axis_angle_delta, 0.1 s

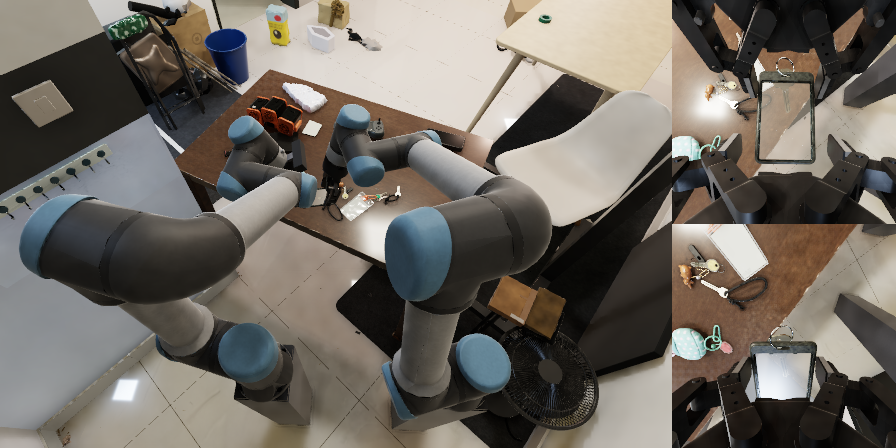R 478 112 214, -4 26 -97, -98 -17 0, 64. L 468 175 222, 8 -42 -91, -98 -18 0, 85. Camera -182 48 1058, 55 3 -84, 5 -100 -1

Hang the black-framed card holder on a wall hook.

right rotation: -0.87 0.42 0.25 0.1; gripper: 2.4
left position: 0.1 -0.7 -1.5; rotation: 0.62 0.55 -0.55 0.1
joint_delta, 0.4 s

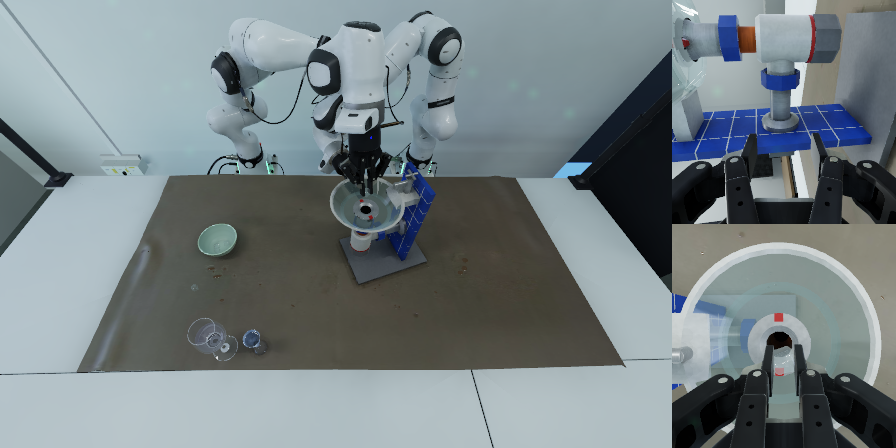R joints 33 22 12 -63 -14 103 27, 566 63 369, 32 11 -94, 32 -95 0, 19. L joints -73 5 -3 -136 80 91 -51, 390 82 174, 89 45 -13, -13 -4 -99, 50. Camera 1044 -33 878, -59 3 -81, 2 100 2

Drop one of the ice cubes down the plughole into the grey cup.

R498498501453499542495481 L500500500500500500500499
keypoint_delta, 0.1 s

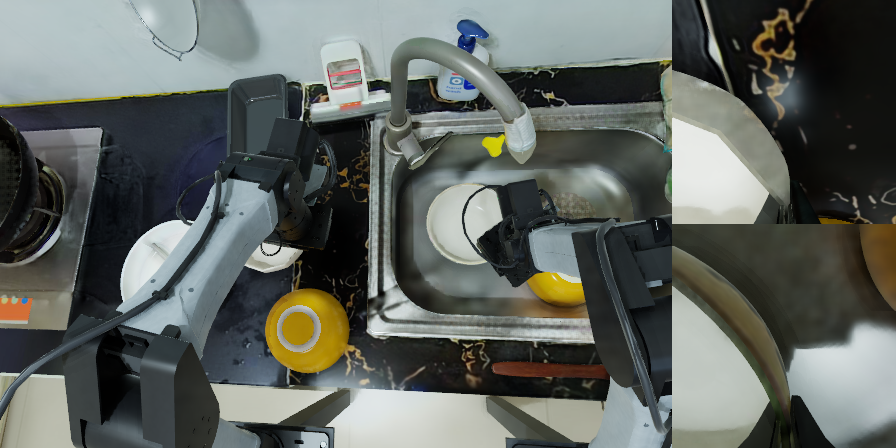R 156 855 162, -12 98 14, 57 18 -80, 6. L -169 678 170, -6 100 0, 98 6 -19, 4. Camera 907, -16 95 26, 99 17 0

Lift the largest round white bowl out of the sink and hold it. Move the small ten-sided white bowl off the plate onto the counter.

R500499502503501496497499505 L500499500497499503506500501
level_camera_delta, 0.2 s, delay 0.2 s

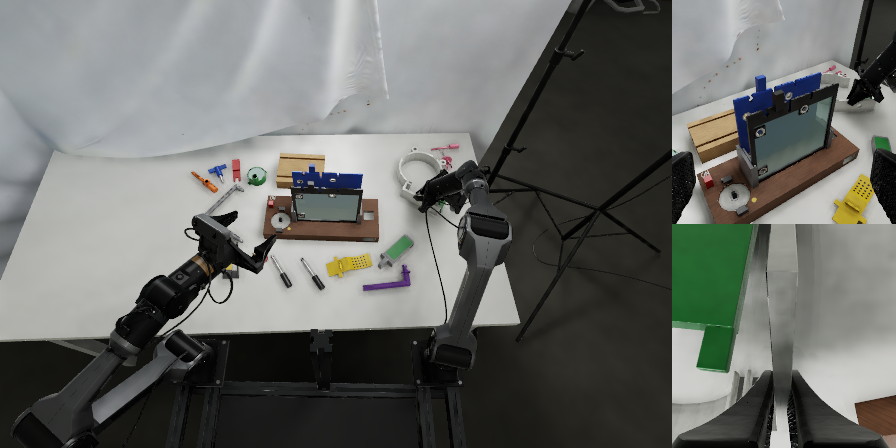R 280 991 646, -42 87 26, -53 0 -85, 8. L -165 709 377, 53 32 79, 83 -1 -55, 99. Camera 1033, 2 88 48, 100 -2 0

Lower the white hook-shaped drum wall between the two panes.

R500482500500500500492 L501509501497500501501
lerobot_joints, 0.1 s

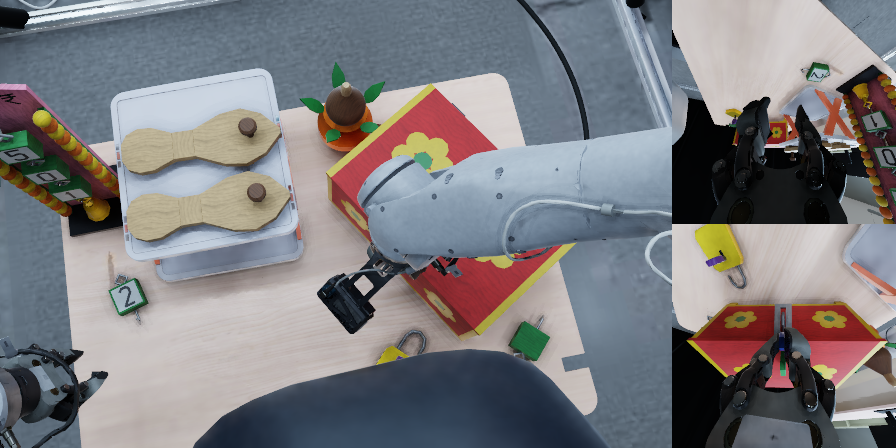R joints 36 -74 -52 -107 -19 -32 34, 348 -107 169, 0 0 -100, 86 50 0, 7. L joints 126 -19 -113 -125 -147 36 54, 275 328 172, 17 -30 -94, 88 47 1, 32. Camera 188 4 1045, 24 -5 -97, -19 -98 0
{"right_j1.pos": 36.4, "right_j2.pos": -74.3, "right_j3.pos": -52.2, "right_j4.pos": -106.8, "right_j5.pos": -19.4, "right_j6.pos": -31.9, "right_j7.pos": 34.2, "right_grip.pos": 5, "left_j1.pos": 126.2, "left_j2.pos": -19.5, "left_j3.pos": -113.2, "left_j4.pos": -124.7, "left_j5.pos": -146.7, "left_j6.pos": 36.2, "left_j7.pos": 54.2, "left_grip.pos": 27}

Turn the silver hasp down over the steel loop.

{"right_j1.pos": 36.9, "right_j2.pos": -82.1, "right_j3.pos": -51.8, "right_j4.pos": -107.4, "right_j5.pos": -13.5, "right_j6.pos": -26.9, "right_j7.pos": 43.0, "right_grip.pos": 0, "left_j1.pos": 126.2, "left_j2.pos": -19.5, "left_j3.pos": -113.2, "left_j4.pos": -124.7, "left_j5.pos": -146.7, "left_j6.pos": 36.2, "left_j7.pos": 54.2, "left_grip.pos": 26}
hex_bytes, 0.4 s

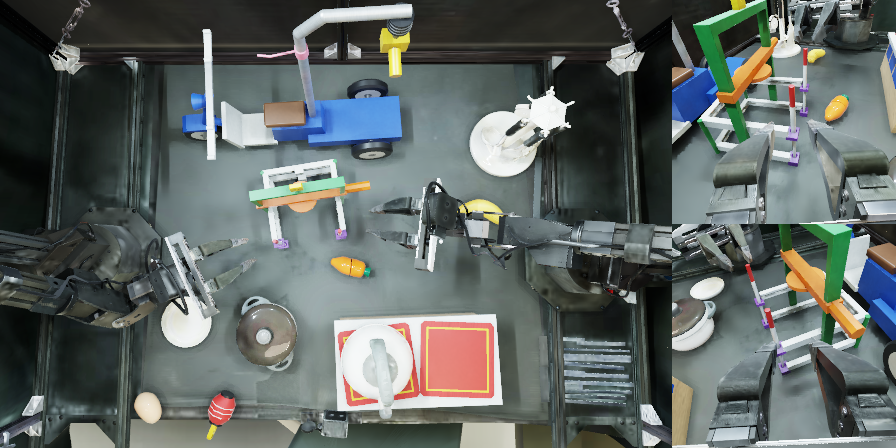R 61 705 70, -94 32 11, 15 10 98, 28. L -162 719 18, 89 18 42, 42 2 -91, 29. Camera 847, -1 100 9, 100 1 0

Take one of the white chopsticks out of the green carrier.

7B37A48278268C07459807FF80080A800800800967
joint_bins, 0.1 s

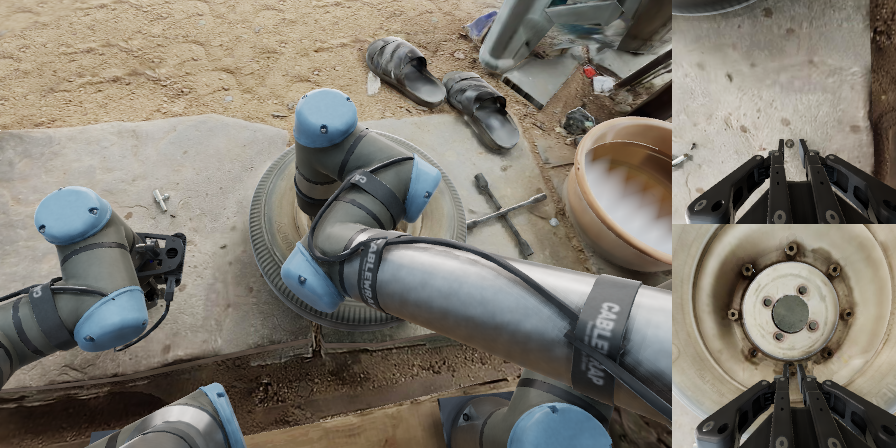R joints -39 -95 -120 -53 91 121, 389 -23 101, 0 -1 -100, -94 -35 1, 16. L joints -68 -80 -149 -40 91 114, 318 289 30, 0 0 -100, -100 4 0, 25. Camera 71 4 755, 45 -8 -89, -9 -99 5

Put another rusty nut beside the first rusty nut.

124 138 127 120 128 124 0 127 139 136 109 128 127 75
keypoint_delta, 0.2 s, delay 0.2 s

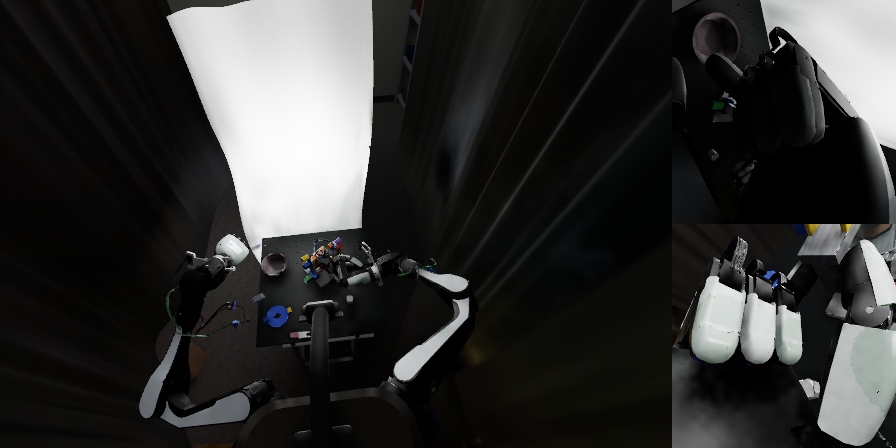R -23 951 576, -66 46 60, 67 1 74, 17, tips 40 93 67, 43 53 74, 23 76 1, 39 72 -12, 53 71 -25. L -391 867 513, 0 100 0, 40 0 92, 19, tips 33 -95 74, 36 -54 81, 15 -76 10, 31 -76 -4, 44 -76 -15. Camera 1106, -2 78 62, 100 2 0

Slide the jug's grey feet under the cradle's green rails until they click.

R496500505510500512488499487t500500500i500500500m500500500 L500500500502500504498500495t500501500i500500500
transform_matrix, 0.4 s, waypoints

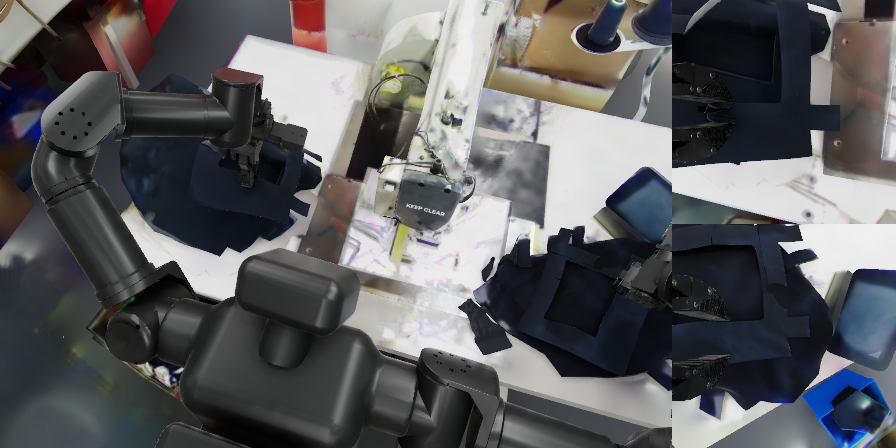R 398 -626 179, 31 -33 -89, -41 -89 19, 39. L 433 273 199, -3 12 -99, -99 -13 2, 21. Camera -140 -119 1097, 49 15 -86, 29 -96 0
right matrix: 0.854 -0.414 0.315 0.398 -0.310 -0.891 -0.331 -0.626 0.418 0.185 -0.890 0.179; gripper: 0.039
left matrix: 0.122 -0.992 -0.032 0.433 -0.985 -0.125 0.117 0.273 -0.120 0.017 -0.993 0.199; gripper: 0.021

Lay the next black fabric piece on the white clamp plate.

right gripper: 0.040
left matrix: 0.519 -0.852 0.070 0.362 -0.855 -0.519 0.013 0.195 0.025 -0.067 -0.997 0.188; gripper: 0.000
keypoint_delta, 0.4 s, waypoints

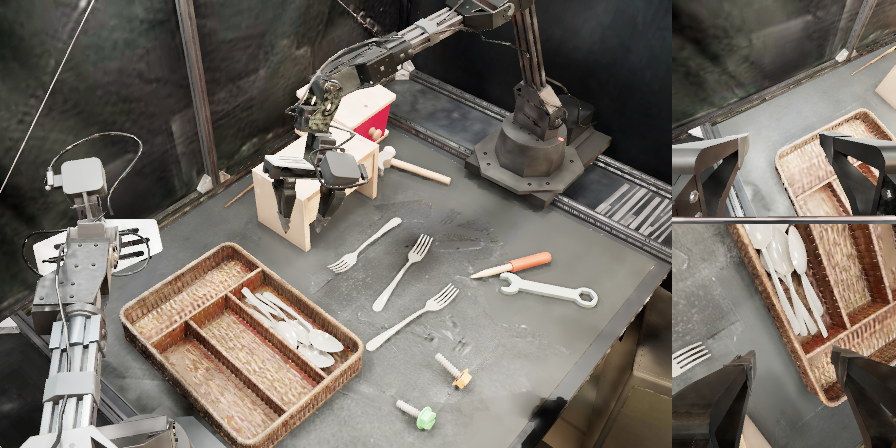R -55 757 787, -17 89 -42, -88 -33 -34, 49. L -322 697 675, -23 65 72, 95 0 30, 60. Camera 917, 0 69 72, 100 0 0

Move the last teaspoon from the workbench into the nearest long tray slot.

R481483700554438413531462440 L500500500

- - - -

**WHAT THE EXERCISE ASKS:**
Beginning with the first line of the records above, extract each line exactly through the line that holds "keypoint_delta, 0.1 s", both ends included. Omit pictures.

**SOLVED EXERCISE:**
axis_angle_delta, 0.1 s

R 478 112 214, -4 26 -97, -98 -17 0, 64. L 468 175 222, 8 -42 -91, -98 -18 0, 85. Camera -182 48 1058, 55 3 -84, 5 -100 -1

Hang the black-framed card holder on a wall hook.

right rotation: -0.87 0.42 0.25 0.1; gripper: 2.4
left position: 0.1 -0.7 -1.5; rotation: 0.62 0.55 -0.55 0.1
joint_delta, 0.4 s

R joints 33 22 12 -63 -14 103 27, 566 63 369, 32 11 -94, 32 -95 0, 19. L joints -73 5 -3 -136 80 91 -51, 390 82 174, 89 45 -13, -13 -4 -99, 50. Camera 1044 -33 878, -59 3 -81, 2 100 2

Drop one of the ice cubes down the plughole into the grey cup.

R498498501453499542495481 L500500500500500500500499
keypoint_delta, 0.1 s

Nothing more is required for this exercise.